I took DMM7510 10v range data with autozero off for comparison. It looks like autozero does not actually remove any noise on time scale shorter than 20 sec for continuous measurements. But it does help if the measurements are triggered at 0.1 sec intervals. I think this points to a serious firmware problem.

[dr.diesel]

I think this points to a serious firmware problem.

The even bigger question is, how to get Keithley's attention?  So far they have been pretty much ignoring bugs I send them.

[ManateeMafia]

I would consider getting your list of issues together and then post them on the Keithley forum. The questions/concerns are usually handled by a Dale C.

Post a link back to EEVblog, if it is possible, to show the issues you are describing. They may be willing to discuss what you are seeing and having it posted on their forum makes it more visible to the company.

[HighVoltage]

I have issues with Keithley DMM7510, 2450 and 2460 SMU and it took forever to even get a response. At the end I was told that with a new FW update, these issues would be solved. Who knows when that will happen.

To compile all new Keithley problems, I have opened a new thread:
https://www.eevblog.com/forum/testgear/keithley-dmm7510-smu-2450-2460-problems/

May be we can help Keithley in fixing these problems.

[Kleinstein]

The relatively high noise of the DMM7510 in the 2 s to 30 s range is likely due to a problem in the software. Having nearly the same noise without AZ active in the range shows that for some reason AZ is not able to suppress the 1/f type of noise. At 10 PLC and short times the AZ mode is also higher in noise than expected: one would expect a factor of 1.4 (about what is seen at 1 PLC), but at 10 PLC this looks even more. This suggests they are trying a kind of extrapolation and not averaging for the zero measurement. Heavy averaging would have caused the extra low frequency noise, but at least with the advantage of lower noise at short time scale. The data without AZ don't look so bad that extrapolation would do any good (except maybe under fast changing temperature).

It is not a really serious problem, but it is kind of a shame if a poor firmware degrades the possible performance. The good thing is that this problem should be relatively easy to fix, once they are willing to do so.

The second point the data show is that there is quite some 1/f type noise coming from the ADC itself (not the input amplifier) - this indicate there might also be a potential for an HW update (e.g. better OP in the integrator). So other DMMs might had the same weakness in the software (the data for the 2002 somewhat suggest that), but only the high 1/f noise from the ADC make the weakness so obvious.

The glitches / steps during the measurement with high temperature change rate could be due to automatic internal gain calibrations.

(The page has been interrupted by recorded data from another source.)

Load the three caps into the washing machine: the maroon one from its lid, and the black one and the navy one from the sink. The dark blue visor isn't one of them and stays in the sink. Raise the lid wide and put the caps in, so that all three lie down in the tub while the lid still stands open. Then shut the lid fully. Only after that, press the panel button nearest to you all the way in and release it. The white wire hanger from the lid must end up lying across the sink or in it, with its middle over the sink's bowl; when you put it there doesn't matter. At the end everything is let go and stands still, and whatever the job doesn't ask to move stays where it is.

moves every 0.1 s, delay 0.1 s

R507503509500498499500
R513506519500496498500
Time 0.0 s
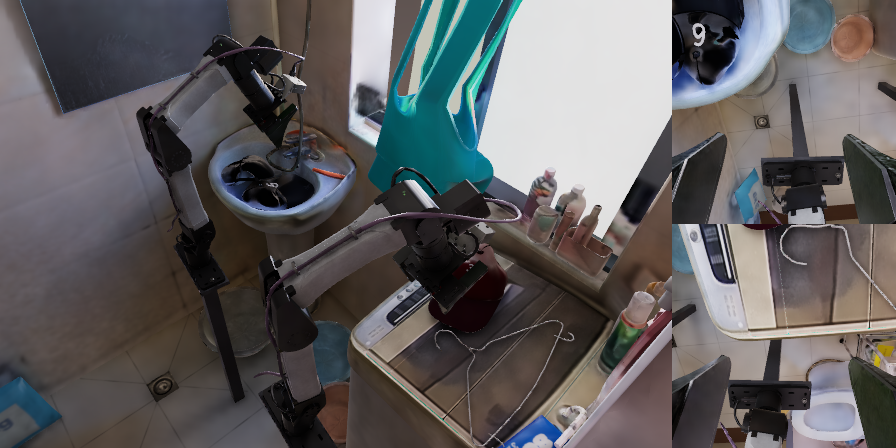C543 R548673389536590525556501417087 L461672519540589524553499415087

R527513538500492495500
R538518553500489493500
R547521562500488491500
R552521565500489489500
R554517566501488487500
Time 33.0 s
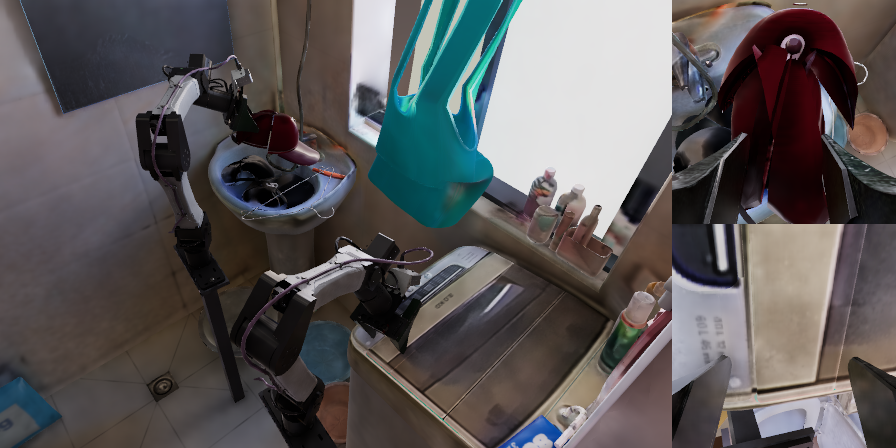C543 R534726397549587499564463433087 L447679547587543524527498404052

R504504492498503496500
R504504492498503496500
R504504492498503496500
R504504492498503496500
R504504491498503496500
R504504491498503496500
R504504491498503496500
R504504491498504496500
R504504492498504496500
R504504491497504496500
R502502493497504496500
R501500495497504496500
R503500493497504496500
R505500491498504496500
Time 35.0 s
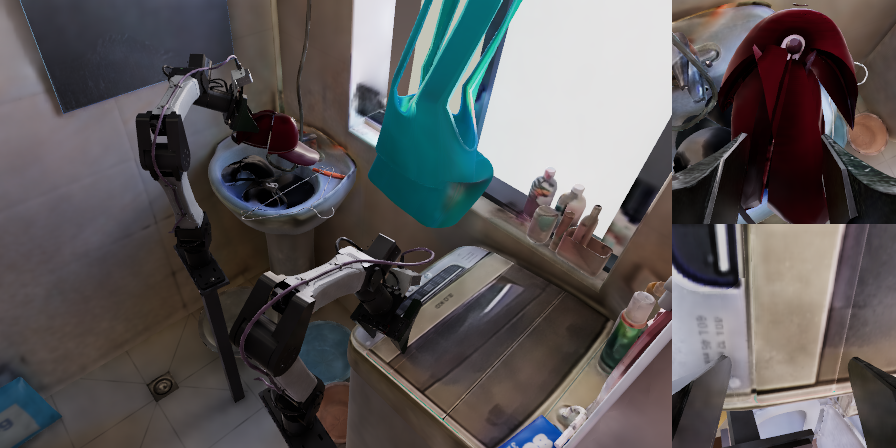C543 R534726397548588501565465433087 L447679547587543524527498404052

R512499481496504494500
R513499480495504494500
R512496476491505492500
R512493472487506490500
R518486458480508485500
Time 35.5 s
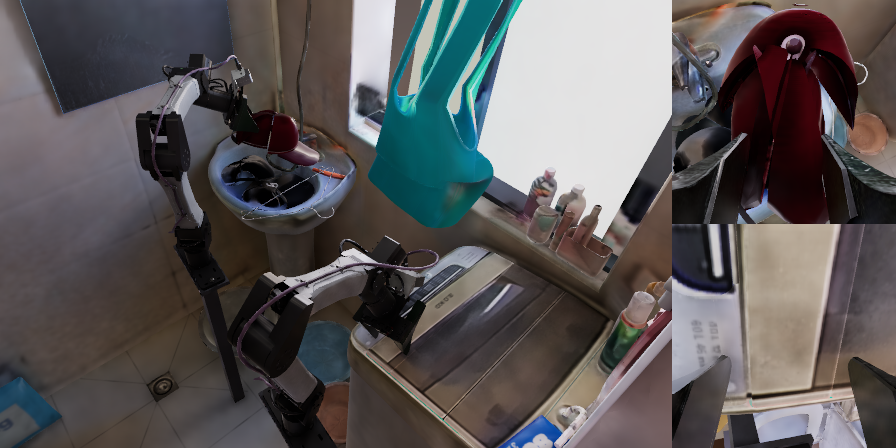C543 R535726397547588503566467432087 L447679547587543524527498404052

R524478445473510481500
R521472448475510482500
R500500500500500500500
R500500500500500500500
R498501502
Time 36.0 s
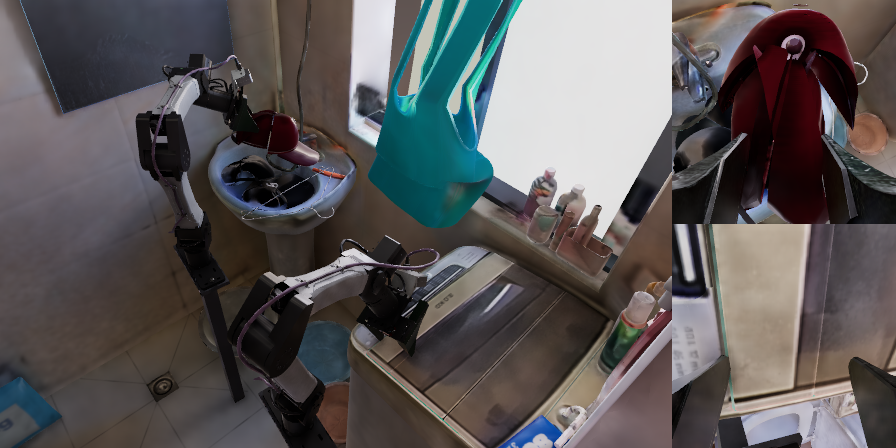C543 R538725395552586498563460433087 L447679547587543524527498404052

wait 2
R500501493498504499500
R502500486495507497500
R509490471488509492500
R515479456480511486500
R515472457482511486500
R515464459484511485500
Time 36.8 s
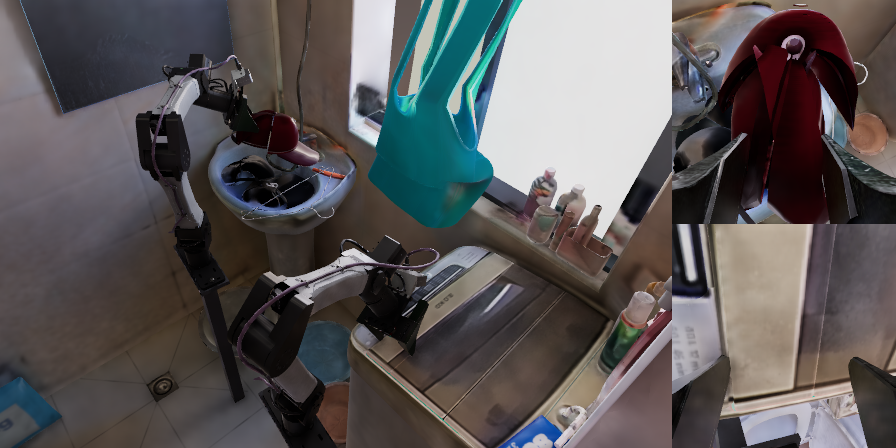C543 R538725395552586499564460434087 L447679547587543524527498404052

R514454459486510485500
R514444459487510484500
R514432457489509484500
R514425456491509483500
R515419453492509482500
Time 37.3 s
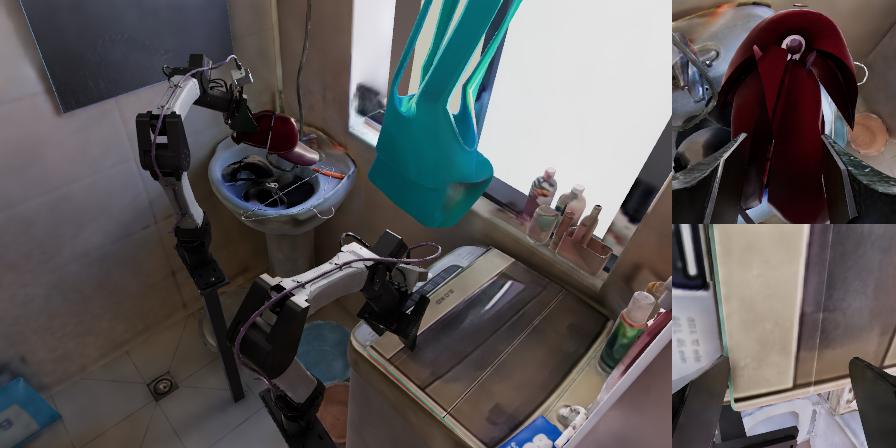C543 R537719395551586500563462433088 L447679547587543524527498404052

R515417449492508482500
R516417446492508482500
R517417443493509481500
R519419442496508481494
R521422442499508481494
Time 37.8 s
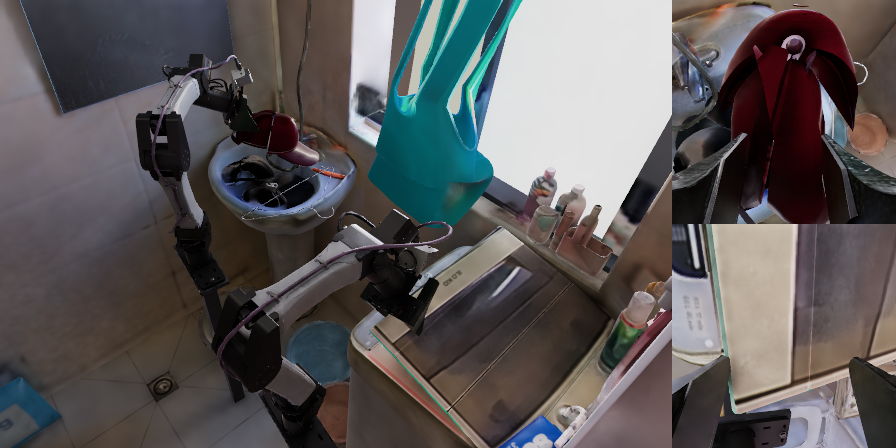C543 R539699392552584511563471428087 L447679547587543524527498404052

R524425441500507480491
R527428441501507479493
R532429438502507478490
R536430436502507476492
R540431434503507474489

It is expected that on changing temperature the will be extra cycles of measuring the internal ref. (e.g. 7 V) to compensate for gain drift. These could cause some minor upset for the AZ measurements. Overall it does not look that bad given the hard conditions. Though there might be similar adjustments under normal conditions as well - only less frequent (and smaller if made the right way).